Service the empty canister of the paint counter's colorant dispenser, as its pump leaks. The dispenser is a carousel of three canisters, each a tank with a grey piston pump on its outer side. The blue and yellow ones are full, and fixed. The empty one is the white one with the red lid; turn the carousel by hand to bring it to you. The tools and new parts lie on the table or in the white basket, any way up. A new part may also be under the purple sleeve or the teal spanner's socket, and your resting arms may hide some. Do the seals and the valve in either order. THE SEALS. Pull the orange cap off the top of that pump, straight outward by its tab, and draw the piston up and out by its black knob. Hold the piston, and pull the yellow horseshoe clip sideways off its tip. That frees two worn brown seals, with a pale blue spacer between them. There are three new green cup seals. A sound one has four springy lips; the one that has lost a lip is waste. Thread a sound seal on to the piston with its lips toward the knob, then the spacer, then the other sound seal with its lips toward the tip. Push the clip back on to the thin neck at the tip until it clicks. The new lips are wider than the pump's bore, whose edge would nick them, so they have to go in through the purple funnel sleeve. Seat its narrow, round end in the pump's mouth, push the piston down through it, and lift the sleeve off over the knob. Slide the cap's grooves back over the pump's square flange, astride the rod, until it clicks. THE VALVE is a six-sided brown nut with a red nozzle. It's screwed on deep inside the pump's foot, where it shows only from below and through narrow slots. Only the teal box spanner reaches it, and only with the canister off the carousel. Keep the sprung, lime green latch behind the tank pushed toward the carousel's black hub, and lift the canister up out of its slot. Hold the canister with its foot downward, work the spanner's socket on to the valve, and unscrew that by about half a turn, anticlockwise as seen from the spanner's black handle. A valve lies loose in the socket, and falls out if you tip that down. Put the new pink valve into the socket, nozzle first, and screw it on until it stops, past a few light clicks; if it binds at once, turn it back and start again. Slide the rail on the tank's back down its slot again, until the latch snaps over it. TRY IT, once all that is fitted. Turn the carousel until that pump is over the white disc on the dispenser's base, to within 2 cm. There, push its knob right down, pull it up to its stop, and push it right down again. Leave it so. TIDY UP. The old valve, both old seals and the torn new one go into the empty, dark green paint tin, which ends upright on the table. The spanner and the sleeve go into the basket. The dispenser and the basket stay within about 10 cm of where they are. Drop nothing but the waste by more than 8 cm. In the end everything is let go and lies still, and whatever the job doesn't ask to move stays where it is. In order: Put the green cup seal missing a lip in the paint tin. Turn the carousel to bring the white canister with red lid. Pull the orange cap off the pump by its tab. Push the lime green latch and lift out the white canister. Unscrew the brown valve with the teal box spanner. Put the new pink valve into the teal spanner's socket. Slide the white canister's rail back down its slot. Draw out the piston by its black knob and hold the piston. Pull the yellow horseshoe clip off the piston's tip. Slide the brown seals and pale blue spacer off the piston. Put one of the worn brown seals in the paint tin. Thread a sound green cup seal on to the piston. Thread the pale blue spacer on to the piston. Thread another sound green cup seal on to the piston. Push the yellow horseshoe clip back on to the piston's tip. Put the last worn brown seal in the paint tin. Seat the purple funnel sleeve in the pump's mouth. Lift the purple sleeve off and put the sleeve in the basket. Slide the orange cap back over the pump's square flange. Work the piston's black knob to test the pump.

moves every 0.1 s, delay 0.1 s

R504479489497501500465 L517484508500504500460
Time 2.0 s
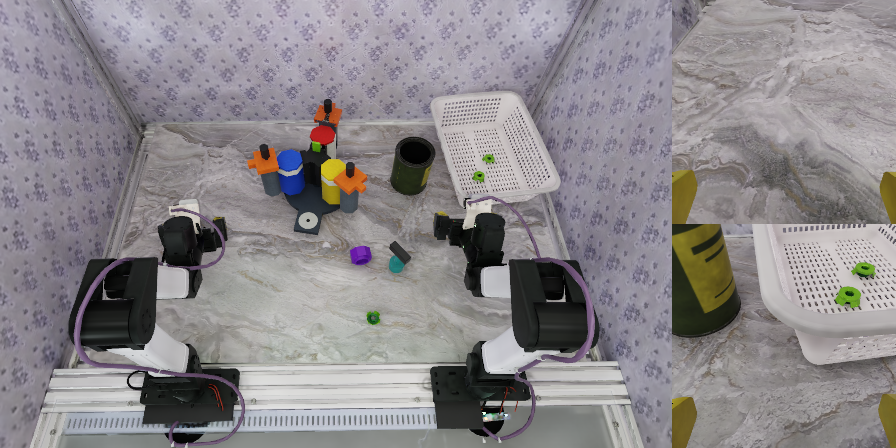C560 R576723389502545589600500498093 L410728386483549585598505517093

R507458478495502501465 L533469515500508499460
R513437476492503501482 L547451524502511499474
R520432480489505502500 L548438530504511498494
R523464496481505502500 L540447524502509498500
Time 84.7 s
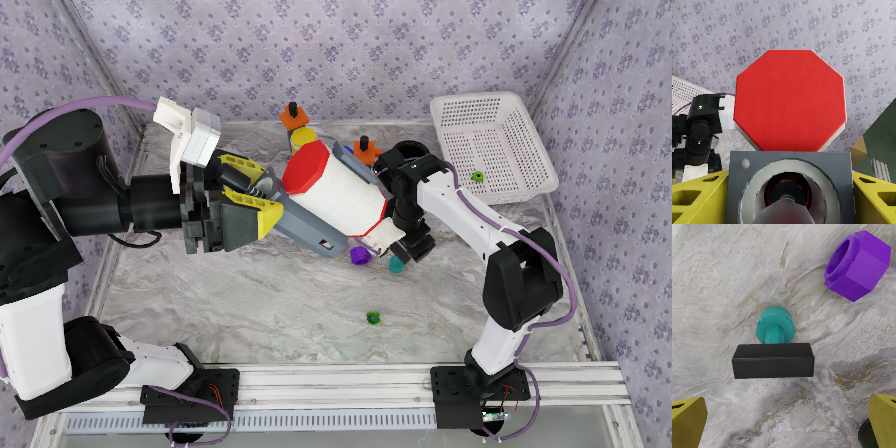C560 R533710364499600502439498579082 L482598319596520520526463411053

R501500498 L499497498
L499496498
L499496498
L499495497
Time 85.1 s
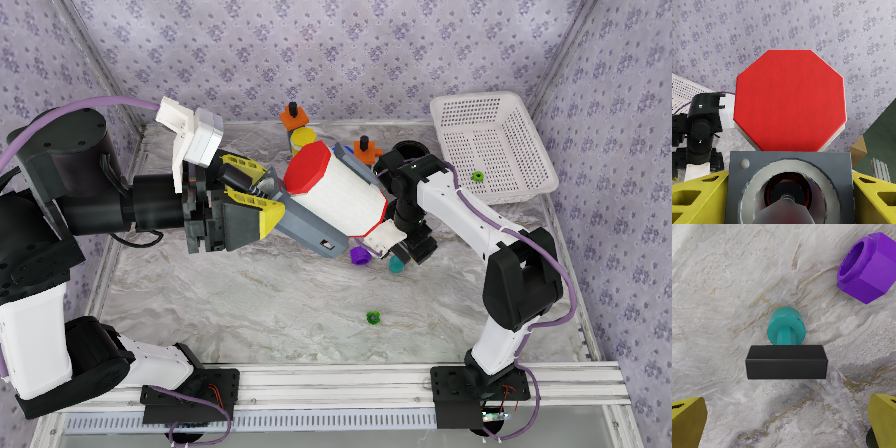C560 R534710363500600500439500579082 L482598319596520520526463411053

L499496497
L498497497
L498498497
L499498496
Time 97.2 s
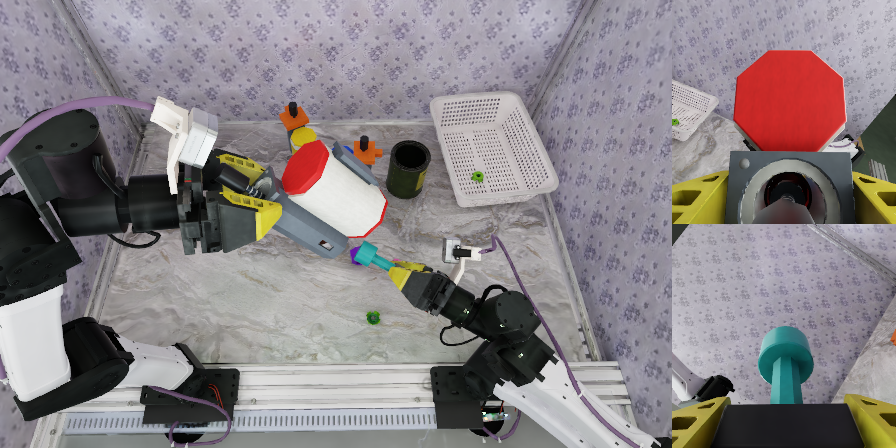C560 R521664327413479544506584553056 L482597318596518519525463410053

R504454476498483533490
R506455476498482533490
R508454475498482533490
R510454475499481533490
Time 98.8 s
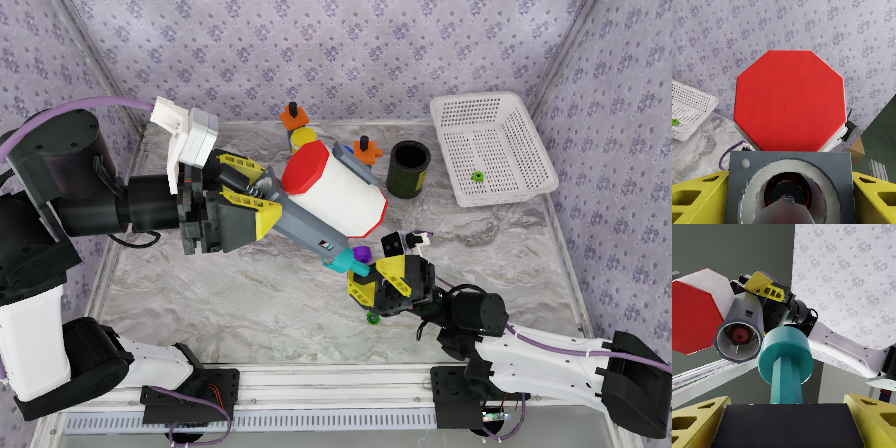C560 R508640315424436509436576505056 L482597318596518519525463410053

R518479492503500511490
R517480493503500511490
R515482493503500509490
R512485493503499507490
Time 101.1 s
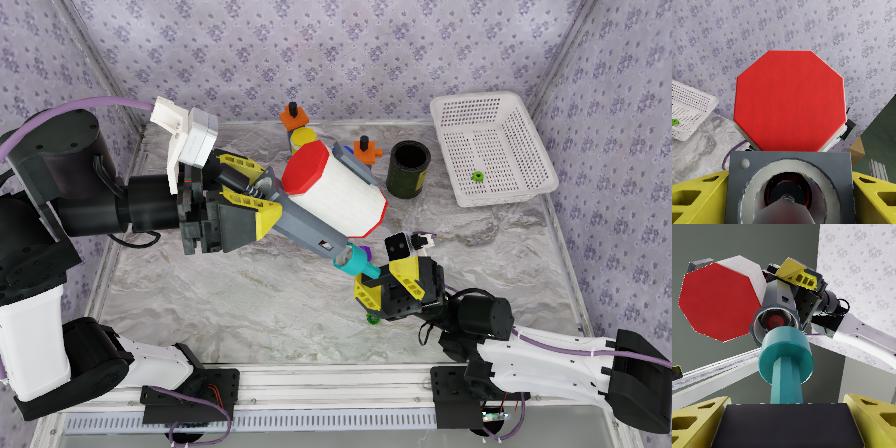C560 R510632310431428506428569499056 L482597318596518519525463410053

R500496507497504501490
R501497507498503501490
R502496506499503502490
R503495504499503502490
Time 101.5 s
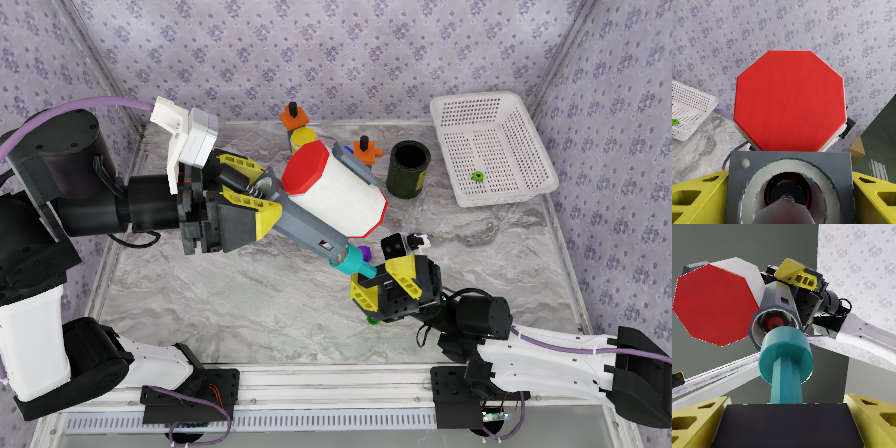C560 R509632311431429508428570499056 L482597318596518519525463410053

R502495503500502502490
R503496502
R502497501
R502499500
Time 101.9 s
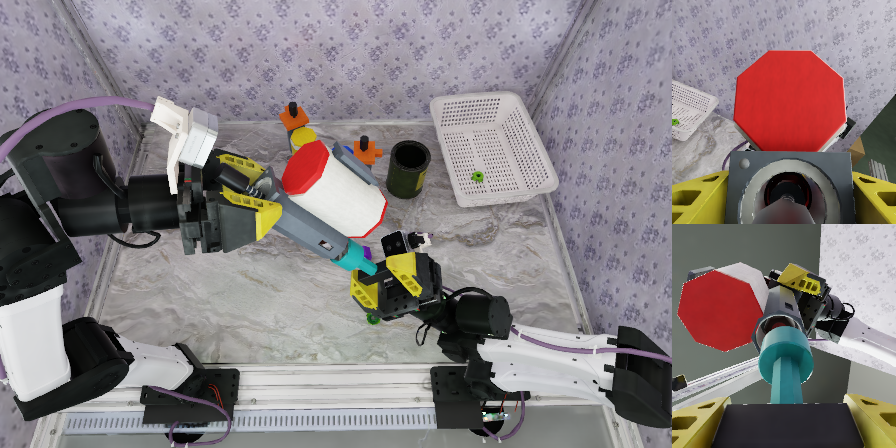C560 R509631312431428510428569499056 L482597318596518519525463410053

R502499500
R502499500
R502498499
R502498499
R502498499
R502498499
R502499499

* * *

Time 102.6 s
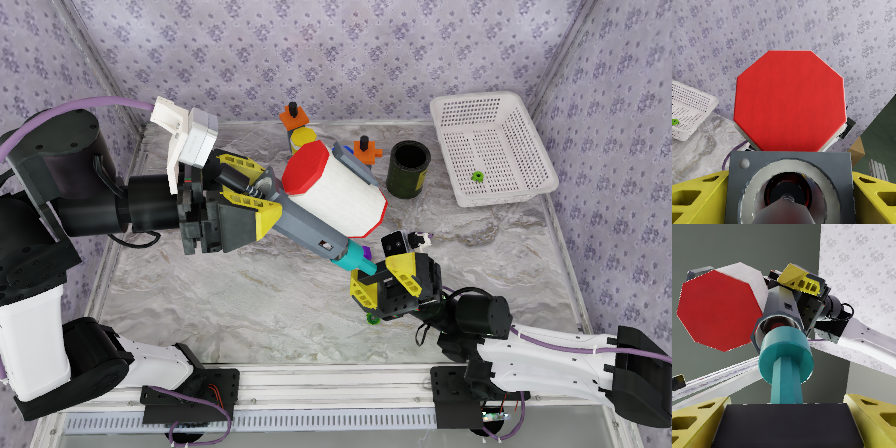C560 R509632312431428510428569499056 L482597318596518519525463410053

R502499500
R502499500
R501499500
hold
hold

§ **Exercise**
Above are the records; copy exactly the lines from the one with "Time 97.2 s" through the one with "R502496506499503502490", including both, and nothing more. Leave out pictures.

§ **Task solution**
Time 97.2 s
C560 R521664327413479544506584553056 L482597318596518519525463410053

R504454476498483533490
R506455476498482533490
R508454475498482533490
R510454475499481533490
Time 98.8 s
C560 R508640315424436509436576505056 L482597318596518519525463410053

R518479492503500511490
R517480493503500511490
R515482493503500509490
R512485493503499507490
Time 101.1 s
C560 R510632310431428506428569499056 L482597318596518519525463410053

R500496507497504501490
R501497507498503501490
R502496506499503502490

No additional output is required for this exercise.